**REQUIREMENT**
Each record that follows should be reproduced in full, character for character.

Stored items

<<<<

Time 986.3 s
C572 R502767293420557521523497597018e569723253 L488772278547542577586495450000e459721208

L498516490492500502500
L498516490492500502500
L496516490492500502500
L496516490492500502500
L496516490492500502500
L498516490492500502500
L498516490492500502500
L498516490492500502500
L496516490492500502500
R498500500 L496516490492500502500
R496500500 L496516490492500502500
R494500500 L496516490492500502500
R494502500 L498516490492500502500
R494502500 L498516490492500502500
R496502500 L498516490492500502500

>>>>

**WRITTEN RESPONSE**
Time 986.3 s
C572 R502767293420557521523497597018e569723253 L488772278547542577586495450000e459721208

L498516490492500502500
L498516490492500502500
L496516490492500502500
L496516490492500502500
L496516490492500502500
L498516490492500502500
L498516490492500502500
L498516490492500502500
L496516490492500502500
R498500500 L496516490492500502500
R496500500 L496516490492500502500
R494500500 L496516490492500502500
R494502500 L498516490492500502500
R494502500 L498516490492500502500
R496502500 L498516490492500502500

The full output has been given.